/unremarkable-vh-rag

Primary LanguageJavaScriptMIT LicenseMIT

unRemarkable.ai GPT vs. Assistants Demo

Exploring a panel of experts assistants model.

  • Mixing Vertical Horizontal RAG Architectures
  • Faceted Search, Semantic Retrieval, & Data Analysis

Setup

This project leverages Dev Containers meaning you can open it in any supporting IDE and get started right away. This includes using VS Code with Dev Containers which is the recommended approach.

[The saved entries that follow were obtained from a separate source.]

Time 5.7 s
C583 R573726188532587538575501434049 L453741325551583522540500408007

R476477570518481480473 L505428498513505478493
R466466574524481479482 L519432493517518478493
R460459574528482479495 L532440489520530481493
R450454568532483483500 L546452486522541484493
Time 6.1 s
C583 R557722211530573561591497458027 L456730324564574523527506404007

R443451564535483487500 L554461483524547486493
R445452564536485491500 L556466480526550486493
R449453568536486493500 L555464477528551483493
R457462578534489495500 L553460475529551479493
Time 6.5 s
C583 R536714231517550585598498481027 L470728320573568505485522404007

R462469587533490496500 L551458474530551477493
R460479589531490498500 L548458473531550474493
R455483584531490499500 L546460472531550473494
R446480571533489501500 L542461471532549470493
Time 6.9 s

Once opened in your development container, create a .env.development.local file with your OpenAI API key:

OPENAI_API_KEY=sk-...

Now you can run the following commands:

npm install
npm run db:create
npm run db:index

Demo Commands

This will run the various OpenAI Assistants API demos. The demo:gpt command will mimic a Custom GPT's knowledge retrieval. The demo:rag will demonstrate the same Q&A sequence with a panel of experts using the Assistants API.

npm run demo:gpt
npm run demo:rag

Images created by any run step such as charts created by code interpreter will be saved to the ./files directory. These are git ignored. You can use the following environment variables to customize the scripts' behaviors.

  • DEBUG Set to any value to enable debug 🪲 logging.
  • KNOWLEDGE_FORMAT Set to process a specific knowledge format. Options: csv, json, md. Defaults to CSV. Only used in the demo:gpt script.

Access OpenSearch

To access the OpenSearch Dashboards hosted in the dev container, use the following URL. Use the admin username and admin password to log in.

http://localhost:5601

Luxury Apparel Data

The data used for this demonstration is from Kaggle.

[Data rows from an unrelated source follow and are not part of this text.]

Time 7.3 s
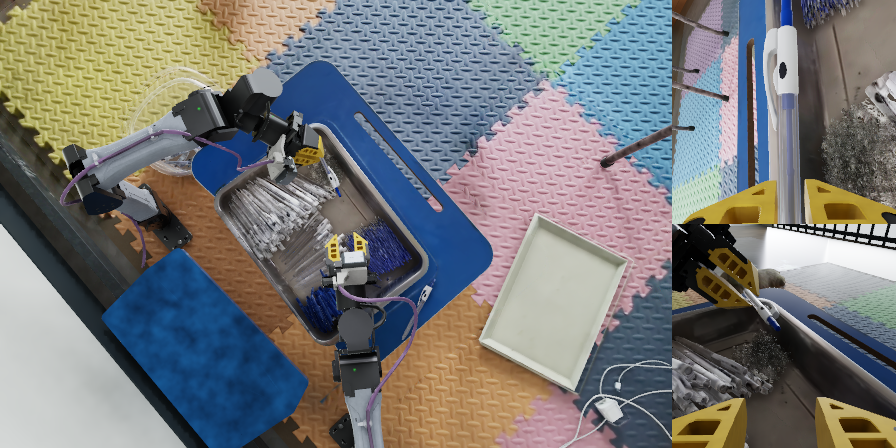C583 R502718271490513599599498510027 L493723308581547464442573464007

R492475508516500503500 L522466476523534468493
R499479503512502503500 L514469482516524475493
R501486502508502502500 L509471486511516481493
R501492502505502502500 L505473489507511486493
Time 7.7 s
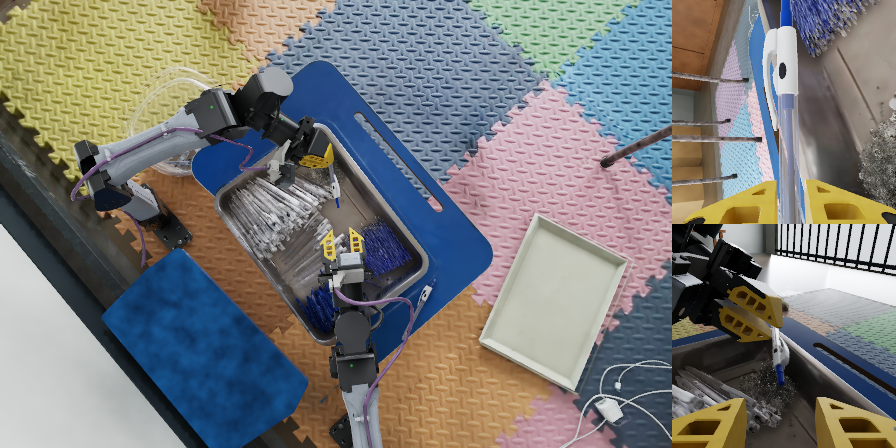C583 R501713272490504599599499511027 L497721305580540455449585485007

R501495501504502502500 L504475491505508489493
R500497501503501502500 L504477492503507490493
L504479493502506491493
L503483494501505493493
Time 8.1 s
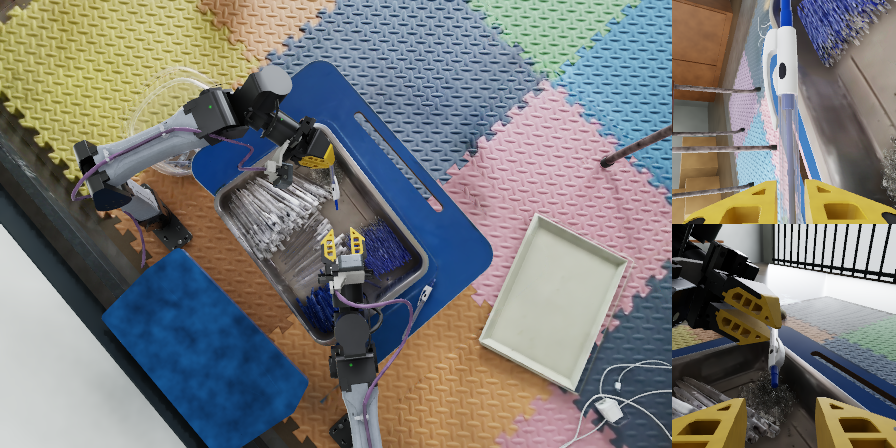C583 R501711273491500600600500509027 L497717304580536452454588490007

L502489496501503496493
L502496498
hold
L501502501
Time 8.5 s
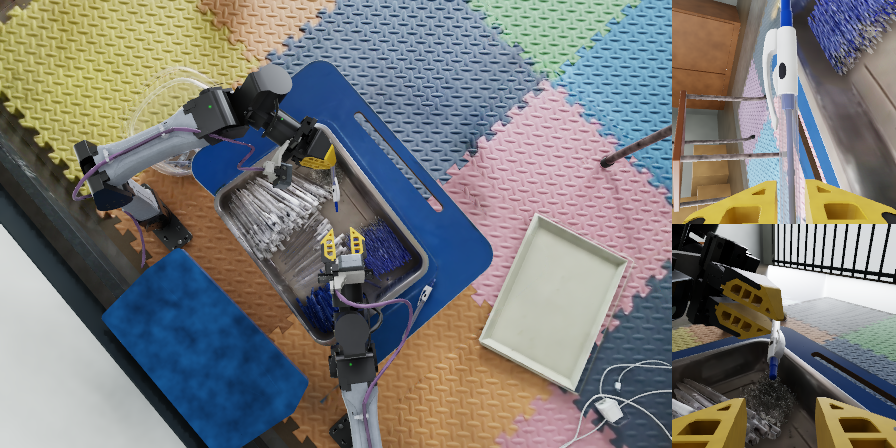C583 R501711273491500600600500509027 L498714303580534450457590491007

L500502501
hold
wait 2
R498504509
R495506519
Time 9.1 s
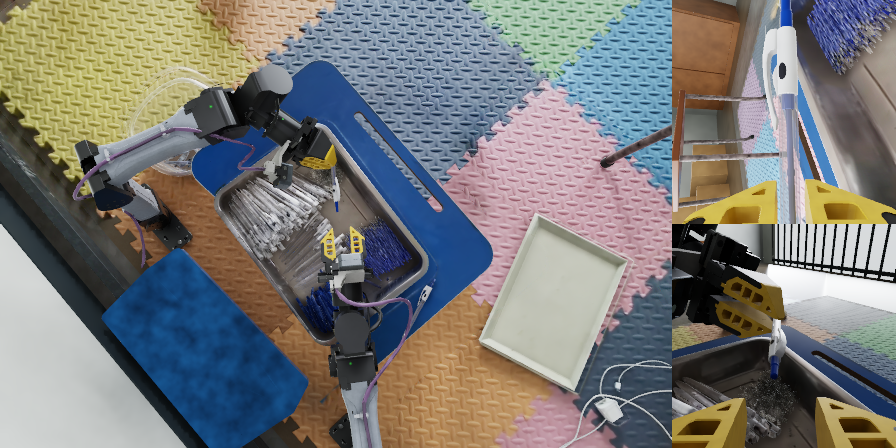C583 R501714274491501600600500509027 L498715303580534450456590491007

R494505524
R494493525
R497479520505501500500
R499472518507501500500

https://www.kaggle.com/datasets/chitwanmanchanda/luxury-apparel-data

Here are the categories in the dataset. Use these to test your own pre-filtered queries.

  • Accessories
  • Activewear
  • Jackets/Coats
  • Jewelry
  • Pants
  • Shirts
  • Shoes
  • Suits
  • Sweaters
  • Underwear and Nightwear

Notes

Consider 1st tier pass-thru tool data. For example, if products responds with Yes. is there any guarantee that the orchestrator should echo that message or answer in it's own words? Should products return raw tool data only or LLM response to said data?